Share your dilemmas and get honest opinions from other Mumsnetters.

AIBU to feel hurt that DH watches porn while I'm postpartum?

161 replies

MyNavyFish · 18/04/2026 12:05

I have an 8 month DS and have suffered from PND and PNA. My DH works unsociable hours and has been working more as my SMP will stop.

Since giving birth my self confidence is at an all time low. I had a complicated birth resulting i an emergency C-section and was poorly after. I have severe hair loss, terrible cystic acne and as I have DS on my own all the time I have no time for self care like hair, make up and nails. My body has changed and I have no idea what to wear.

At night when DS goes to bed I'm exhausted and after tidying up and washing/sterilising/eating I go to bed too.

My sex drive is pretty much non existant but I've explained to DH why I feel this way. He is always making comments about not getting any albeit they are not nasty.

Yesterday DS and I were going out and I forgot his bag. The front door was already locked and DH was running up the stairs carrying his VR headset. I knew instantly that he was going to watch porn. I just said, "I know what you're doing " and left. Neither of us have mentioned it since.

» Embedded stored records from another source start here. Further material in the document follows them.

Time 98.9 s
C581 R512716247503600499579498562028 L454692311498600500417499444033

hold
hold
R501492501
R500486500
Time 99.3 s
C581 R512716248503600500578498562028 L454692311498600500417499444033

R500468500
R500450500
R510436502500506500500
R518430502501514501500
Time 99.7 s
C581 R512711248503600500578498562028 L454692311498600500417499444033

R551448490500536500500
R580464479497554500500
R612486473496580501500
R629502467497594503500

I feel so sad. I understand he has sexual urges but my self confidence is so low and the fact he is imagining sex with other women who have beautiful bodies makes me feel even worse.

AIBU?

OP posts:
WallyHilloughby · 18/04/2026 19:00

The absolute pick mes this subject always brings out.
you are allowed to have any boundary in your relationship

Fantomfartflinger · 18/04/2026 19:01

EstherGreenwood63 · 18/04/2026 15:12

I suspect this is one of the many menz chipping in. Like catnip to them threads like this. Tragic.

Agree their posts are obvious on these threads.

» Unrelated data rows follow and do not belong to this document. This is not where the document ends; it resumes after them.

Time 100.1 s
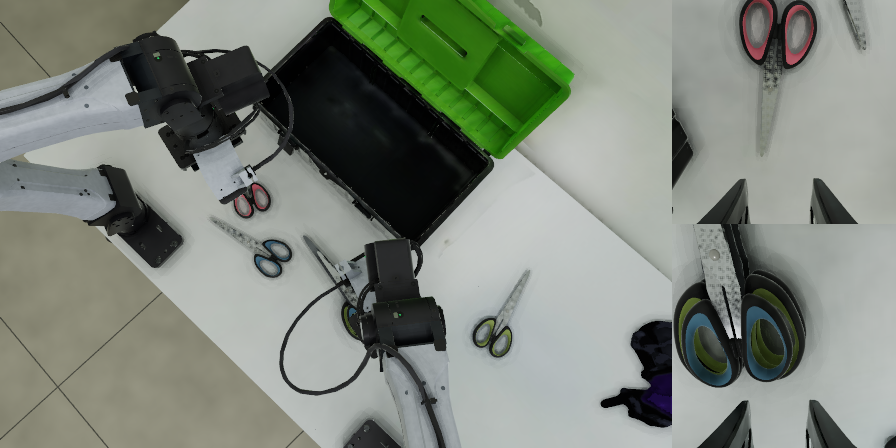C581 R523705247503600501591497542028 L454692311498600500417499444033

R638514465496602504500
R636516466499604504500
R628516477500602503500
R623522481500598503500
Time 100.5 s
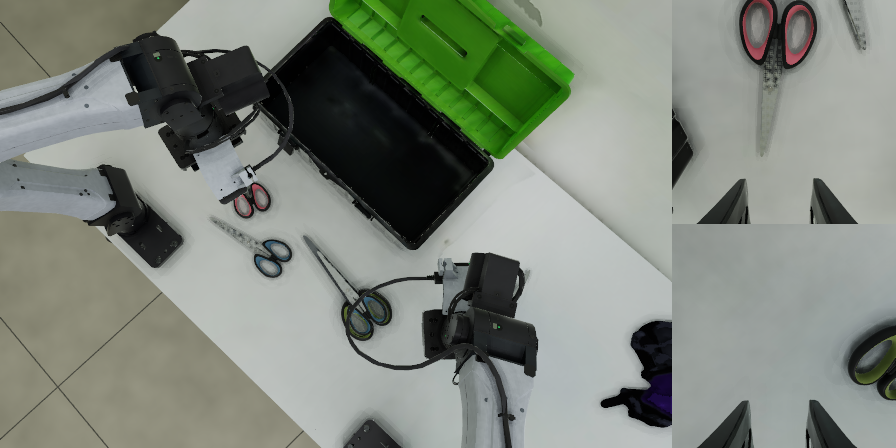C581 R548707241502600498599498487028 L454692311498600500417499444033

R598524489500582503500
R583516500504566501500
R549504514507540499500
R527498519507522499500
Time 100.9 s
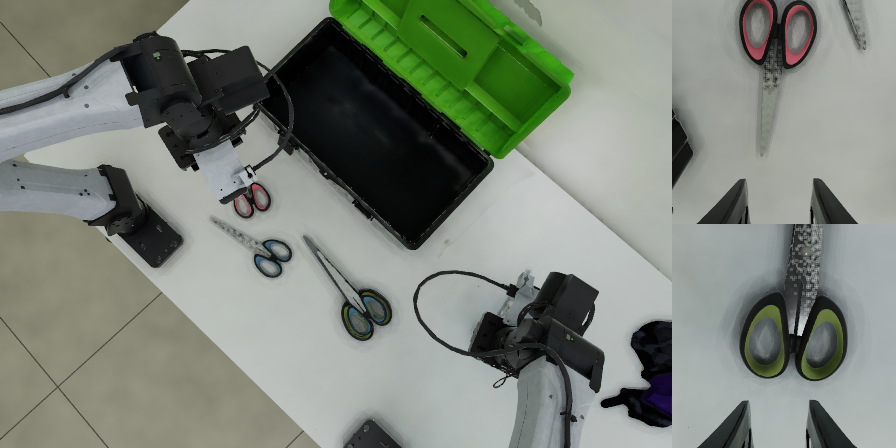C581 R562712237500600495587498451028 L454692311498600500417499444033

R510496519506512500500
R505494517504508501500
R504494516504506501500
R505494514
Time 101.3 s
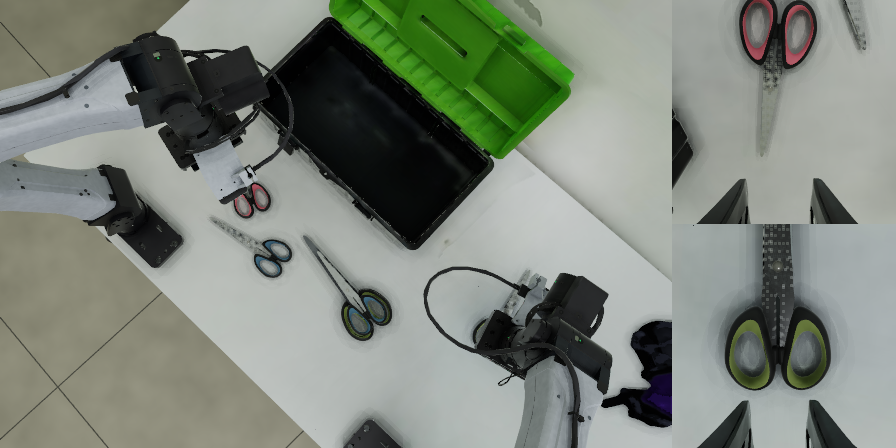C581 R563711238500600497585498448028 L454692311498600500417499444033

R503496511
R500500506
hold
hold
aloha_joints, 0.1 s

PaperbackWrighter · 18/04/2026 19:01

Fantomfartflinger · 18/04/2026 19:01

Agree their posts are obvious on these threads.

On a side note, I love your name!

CurlewKate · 18/04/2026 19:02

GreenChameleon · 18/04/2026 18:50

So many posters don't seem to realise that pornographic images have been around more or less since drawing was invented. The ancient Greeks produced quite a lot of very explicit artworks! Pornographic images on paper were followed by photographs and films, and now it's all over the internet. Masturbating to pornographic images is nothing new, people certainly haven't always been using just their imagination.

I don't think the OP's DH is in the wrong here, he's trying to deal with not having sex. If watching porn is a red line for the OP in general then she needs to talk to him, but I wouldn't hold out much hope that he's going to stop watching it, especially not as long as he is not having sex. Ten months is not long over the course of a lifetime, but it does feel very long while you're going through it.

I don’t think anyone is failing to realise that. However, modern freely available online porn shows extreme and violent images, and frequently uses trafficked, and exploited women. And is highly addictive. There is a big difference between that and erotic cave paintings.

PaperbackWrighter · 18/04/2026 19:05

SuperMaria · 18/04/2026 18:57

No, I read it.

Masturbating with a VR headset prevents the husband from sterilising bottles how exactly? But using imagination means that he can still help around the house?

Ok the fact you didn't seem to realise I had no problem with wanking, just not to porn made me think you hadn't read it.

And yeah masturbating with a VR headset doesn't stop him from sterilising bottles - great catch. Something else is stopping him from doing that. I don't know, laziness, selfishness, lack of empathy, take your pick.

caringcarer · 18/04/2026 19:05

Besidemyselfwithworry · 18/04/2026 13:10

Do you really want a man who does this to you when you’re at your most vulnerable? What’s the next step, chat rooms then prostitution
I wouldn’t want that for myself or for my child to have a father like that
always amazed on some of the low standards people seem to have with this sort of thing - it’s horrible and OP and her baby deserve better.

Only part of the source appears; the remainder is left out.